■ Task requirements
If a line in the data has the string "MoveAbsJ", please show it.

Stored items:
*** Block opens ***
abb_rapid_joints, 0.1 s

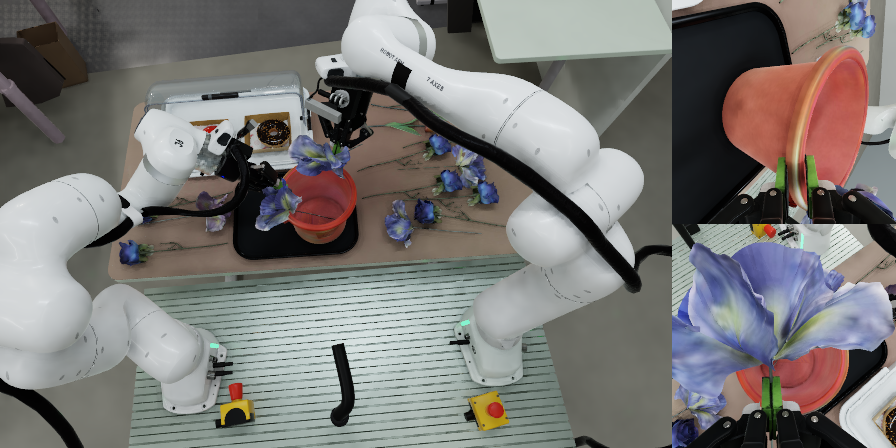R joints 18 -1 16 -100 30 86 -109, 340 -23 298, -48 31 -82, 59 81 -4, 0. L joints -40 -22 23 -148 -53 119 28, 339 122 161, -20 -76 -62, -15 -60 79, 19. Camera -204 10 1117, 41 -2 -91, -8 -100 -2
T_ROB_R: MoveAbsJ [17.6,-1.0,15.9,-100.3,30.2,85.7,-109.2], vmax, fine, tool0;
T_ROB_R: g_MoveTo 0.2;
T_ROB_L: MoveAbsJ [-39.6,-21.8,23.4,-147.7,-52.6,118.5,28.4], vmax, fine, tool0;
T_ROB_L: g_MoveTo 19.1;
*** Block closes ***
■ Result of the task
T_ROB_R: MoveAbsJ [17.6,-1.0,15.9,-100.3,30.2,85.7,-109.2], vmax, fine, tool0;
T_ROB_L: MoveAbsJ [-39.6,-21.8,23.4,-147.7,-52.6,118.5,28.4], vmax, fine, tool0;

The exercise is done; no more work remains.